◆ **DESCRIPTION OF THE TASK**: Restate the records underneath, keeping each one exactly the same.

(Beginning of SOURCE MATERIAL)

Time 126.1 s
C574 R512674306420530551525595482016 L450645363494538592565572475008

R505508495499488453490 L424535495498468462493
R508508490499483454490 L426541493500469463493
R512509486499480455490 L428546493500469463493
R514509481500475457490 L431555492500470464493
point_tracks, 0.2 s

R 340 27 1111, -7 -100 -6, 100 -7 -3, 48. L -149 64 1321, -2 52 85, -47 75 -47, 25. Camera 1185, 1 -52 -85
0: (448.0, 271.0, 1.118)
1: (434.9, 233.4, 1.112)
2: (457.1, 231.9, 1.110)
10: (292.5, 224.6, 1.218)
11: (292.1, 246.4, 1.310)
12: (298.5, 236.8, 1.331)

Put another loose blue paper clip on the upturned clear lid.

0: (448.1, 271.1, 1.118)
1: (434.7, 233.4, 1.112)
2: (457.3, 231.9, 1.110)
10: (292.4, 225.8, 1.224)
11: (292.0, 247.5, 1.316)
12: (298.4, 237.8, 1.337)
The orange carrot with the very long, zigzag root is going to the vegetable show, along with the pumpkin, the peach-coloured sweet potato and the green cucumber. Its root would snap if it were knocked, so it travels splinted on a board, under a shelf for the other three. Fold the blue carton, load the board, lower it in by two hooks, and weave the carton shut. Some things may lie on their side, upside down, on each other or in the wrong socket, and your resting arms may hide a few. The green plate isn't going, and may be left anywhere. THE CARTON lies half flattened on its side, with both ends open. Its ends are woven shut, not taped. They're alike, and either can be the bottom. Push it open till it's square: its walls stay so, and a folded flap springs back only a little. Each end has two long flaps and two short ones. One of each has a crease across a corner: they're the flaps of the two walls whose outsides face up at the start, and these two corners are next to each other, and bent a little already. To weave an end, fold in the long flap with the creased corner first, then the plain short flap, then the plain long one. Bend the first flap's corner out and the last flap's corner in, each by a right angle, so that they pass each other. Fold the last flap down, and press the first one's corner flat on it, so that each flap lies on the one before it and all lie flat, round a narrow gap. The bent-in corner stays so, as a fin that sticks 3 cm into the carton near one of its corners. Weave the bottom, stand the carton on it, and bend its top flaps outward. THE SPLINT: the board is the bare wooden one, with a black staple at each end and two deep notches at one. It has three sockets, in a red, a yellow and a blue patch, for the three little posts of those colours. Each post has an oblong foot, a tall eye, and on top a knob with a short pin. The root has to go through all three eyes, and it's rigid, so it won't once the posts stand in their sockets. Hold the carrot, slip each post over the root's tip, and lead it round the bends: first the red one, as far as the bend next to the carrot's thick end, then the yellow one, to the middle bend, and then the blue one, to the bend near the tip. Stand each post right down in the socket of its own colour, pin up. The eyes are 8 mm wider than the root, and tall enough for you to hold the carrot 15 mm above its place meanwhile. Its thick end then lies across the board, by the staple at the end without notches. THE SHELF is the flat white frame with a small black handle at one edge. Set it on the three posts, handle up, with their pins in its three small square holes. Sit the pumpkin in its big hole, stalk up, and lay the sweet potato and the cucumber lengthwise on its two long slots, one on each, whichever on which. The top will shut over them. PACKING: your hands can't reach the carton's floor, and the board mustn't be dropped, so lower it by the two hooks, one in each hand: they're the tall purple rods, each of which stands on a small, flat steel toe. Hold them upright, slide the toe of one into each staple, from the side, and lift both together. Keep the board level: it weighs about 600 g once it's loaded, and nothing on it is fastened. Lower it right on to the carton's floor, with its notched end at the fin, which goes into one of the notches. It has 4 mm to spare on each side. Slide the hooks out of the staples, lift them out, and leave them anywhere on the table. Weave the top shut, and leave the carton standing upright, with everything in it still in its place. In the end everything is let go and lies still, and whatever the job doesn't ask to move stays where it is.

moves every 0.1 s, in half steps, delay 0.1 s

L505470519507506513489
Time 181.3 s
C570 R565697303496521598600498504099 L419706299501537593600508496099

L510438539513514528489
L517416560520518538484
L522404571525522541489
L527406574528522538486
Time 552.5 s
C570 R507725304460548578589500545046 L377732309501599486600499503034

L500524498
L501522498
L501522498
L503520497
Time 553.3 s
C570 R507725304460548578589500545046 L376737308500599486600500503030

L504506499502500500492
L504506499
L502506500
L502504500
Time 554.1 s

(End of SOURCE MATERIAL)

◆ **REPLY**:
Time 126.1 s
C574 R512674306420530551525595482016 L450645363494538592565572475008

R505508495499488453490 L424535495498468462493
R508508490499483454490 L426541493500469463493
R512509486499480455490 L428546493500469463493
R514509481500475457490 L431555492500470464493
point_tracks, 0.2 s

R 340 27 1111, -7 -100 -6, 100 -7 -3, 48. L -149 64 1321, -2 52 85, -47 75 -47, 25. Camera 1185, 1 -52 -85
0: (448.0, 271.0, 1.118)
1: (434.9, 233.4, 1.112)
2: (457.1, 231.9, 1.110)
10: (292.5, 224.6, 1.218)
11: (292.1, 246.4, 1.310)
12: (298.5, 236.8, 1.331)

Put another loose blue paper clip on the upturned clear lid.

0: (448.1, 271.1, 1.118)
1: (434.7, 233.4, 1.112)
2: (457.3, 231.9, 1.110)
10: (292.4, 225.8, 1.224)
11: (292.0, 247.5, 1.316)
12: (298.4, 237.8, 1.337)
The orange carrot with the very long, zigzag root is going to the vegetable show, along with the pumpkin, the peach-coloured sweet potato and the green cucumber. Its root would snap if it were knocked, so it travels splinted on a board, under a shelf for the other three. Fold the blue carton, load the board, lower it in by two hooks, and weave the carton shut. Some things may lie on their side, upside down, on each other or in the wrong socket, and your resting arms may hide a few. The green plate isn't going, and may be left anywhere. THE CARTON lies half flattened on its side, with both ends open. Its ends are woven shut, not taped. They're alike, and either can be the bottom. Push it open till it's square: its walls stay so, and a folded flap springs back only a little. Each end has two long flaps and two short ones. One of each has a crease across a corner: they're the flaps of the two walls whose outsides face up at the start, and these two corners are next to each other, and bent a little already. To weave an end, fold in the long flap with the creased corner first, then the plain short flap, then the plain long one. Bend the first flap's corner out and the last flap's corner in, each by a right angle, so that they pass each other. Fold the last flap down, and press the first one's corner flat on it, so that each flap lies on the one before it and all lie flat, round a narrow gap. The bent-in corner stays so, as a fin that sticks 3 cm into the carton near one of its corners. Weave the bottom, stand the carton on it, and bend its top flaps outward. THE SPLINT: the board is the bare wooden one, with a black staple at each end and two deep notches at one. It has three sockets, in a red, a yellow and a blue patch, for the three little posts of those colours. Each post has an oblong foot, a tall eye, and on top a knob with a short pin. The root has to go through all three eyes, and it's rigid, so it won't once the posts stand in their sockets. Hold the carrot, slip each post over the root's tip, and lead it round the bends: first the red one, as far as the bend next to the carrot's thick end, then the yellow one, to the middle bend, and then the blue one, to the bend near the tip. Stand each post right down in the socket of its own colour, pin up. The eyes are 8 mm wider than the root, and tall enough for you to hold the carrot 15 mm above its place meanwhile. Its thick end then lies across the board, by the staple at the end without notches. THE SHELF is the flat white frame with a small black handle at one edge. Set it on the three posts, handle up, with their pins in its three small square holes. Sit the pumpkin in its big hole, stalk up, and lay the sweet potato and the cucumber lengthwise on its two long slots, one on each, whichever on which. The top will shut over them. PACKING: your hands can't reach the carton's floor, and the board mustn't be dropped, so lower it by the two hooks, one in each hand: they're the tall purple rods, each of which stands on a small, flat steel toe. Hold them upright, slide the toe of one into each staple, from the side, and lift both together. Keep the board level: it weighs about 600 g once it's loaded, and nothing on it is fastened. Lower it right on to the carton's floor, with its notched end at the fin, which goes into one of the notches. It has 4 mm to spare on each side. Slide the hooks out of the staples, lift them out, and leave them anywhere on the table. Weave the top shut, and leave the carton standing upright, with everything in it still in its place. In the end everything is let go and lies still, and whatever the job doesn't ask to move stays where it is.

moves every 0.1 s, in half steps, delay 0.1 s

L505470519507506513489
Time 181.3 s
C570 R565697303496521598600498504099 L419706299501537593600508496099

L510438539513514528489
L517416560520518538484
L522404571525522541489
L527406574528522538486
Time 552.5 s
C570 R507725304460548578589500545046 L377732309501599486600499503034

L500524498
L501522498
L501522498
L503520497
Time 553.3 s
C570 R507725304460548578589500545046 L376737308500599486600500503030

L504506499502500500492
L504506499
L502506500
L502504500
Time 554.1 s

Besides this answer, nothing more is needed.